Commentary and Review Series 3-09

Atomic Bomb Survivors: Long-term Health Effects of Radiation

Mabuchi K, Fujiwara S, Preston DL, Shimizu Y, Nakamura N, Shore RE
Dennis C. Shrieve, Jay S. Loeffler, eds. Human Radiation Injury.
Philadelphia: Lippincott, Williams & Wilkins; 2010, pp 89-113

Summary
This review summarizes what has been learned regarding the health effects of radiation exposure to the atomic bombs in Hiroshima and Nagasaki and the potential for further insights. A major effect has been the increased incidence and mortality risks of hematopoietic and solid cancers that adversely affect the longevity and quality of life of the exposed survivors. There also is emerging evidence of dose-related increases in risks of cardiovascular and several other late-onset non-cancer diseases. The apparent life-long radiation-related risk for solid cancer and non-cancer diseases is a matter of public-health concern and scientific importance.
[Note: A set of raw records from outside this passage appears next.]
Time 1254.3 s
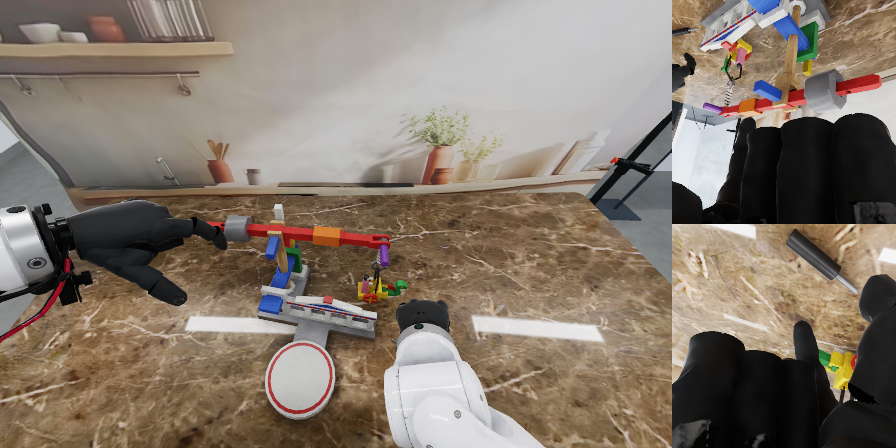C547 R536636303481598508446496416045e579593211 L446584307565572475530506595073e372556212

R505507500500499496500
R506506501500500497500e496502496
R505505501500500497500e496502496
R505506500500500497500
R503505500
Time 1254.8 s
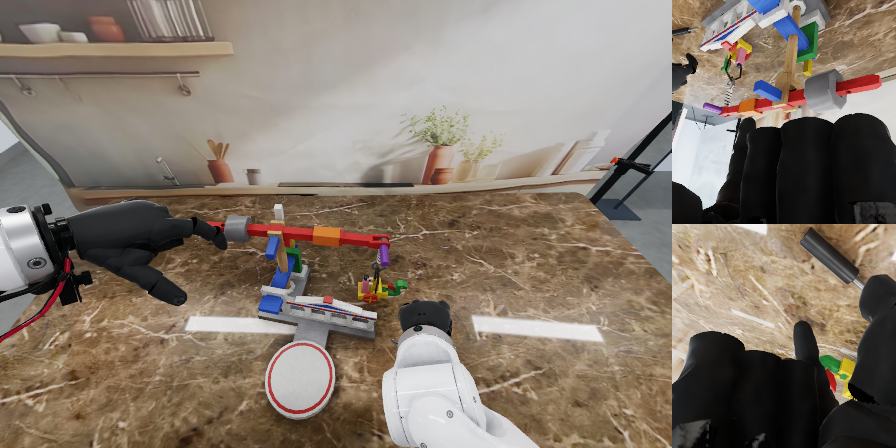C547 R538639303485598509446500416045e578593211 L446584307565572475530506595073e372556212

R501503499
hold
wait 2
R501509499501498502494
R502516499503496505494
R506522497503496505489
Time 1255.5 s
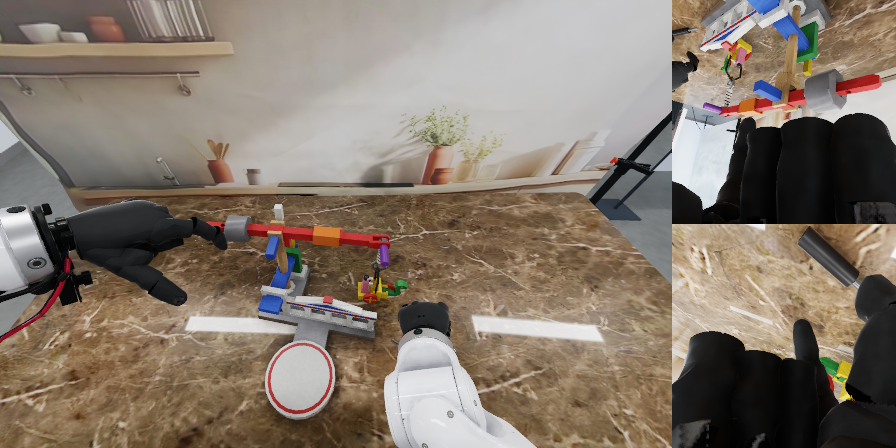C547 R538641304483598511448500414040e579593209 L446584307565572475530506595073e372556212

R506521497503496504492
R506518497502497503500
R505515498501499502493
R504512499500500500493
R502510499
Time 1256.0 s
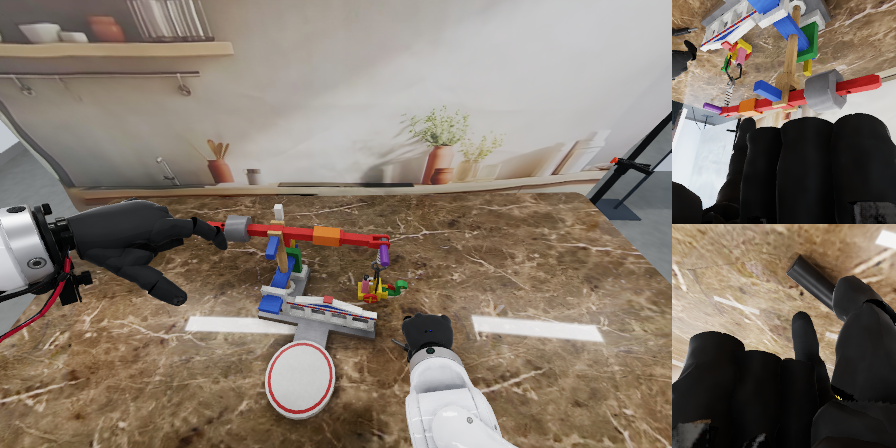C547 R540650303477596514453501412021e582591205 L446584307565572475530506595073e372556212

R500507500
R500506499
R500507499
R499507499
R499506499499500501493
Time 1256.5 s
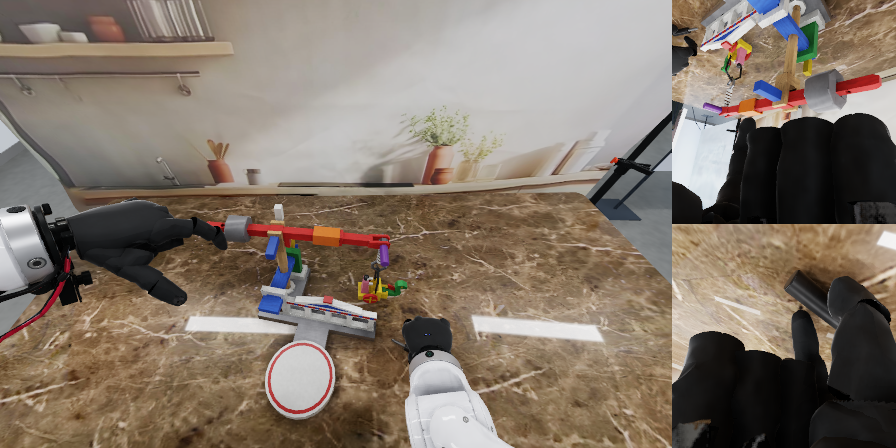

Much has been learned about the dose response for solid cancers and how it is modified by gender, age and time. Much more, however, needs to be learned about organ-specific cancer risks and their potential risk modifiers, e.g., smoking, female reproductive factors, viral infection, nutrition, etc. Further knowledge in this area will help in extrapolating the risk data from the Japanese population to others with differing disease background. Importantly, biological samples for many of the survivors offer opportunities for learning more about radiation carcinogenesis at more fundamental levels. New insights into the nature of the radiation-related risk will undoubtedly come from further follow-up investigations.

Radiation effects on cardiovascular and other late-onset diseases were recently identified and will become clearer as young survivors become older. The longitudinal clinical examination program (Adult Health Study) has effectively identified a number of specific diseases associated with radiation (e.g., thyroid nodule, hyperthyroidism, hypertension, liver disease) and shed light on radiation-related changes suggestive of possible biological mechanisms involved. More advances can be expected from this approach.

The RERF cohort of the children exposed to the bomb inutero is small but very unique. The RERF data have shown a radiation-related increase for solid cancers occurring in early adult years, accompanied by an emerging trend of a radiation-related risk of non-cancer diseases. More follow-up is needed to determine the long-term potential for late neurological effects in this population.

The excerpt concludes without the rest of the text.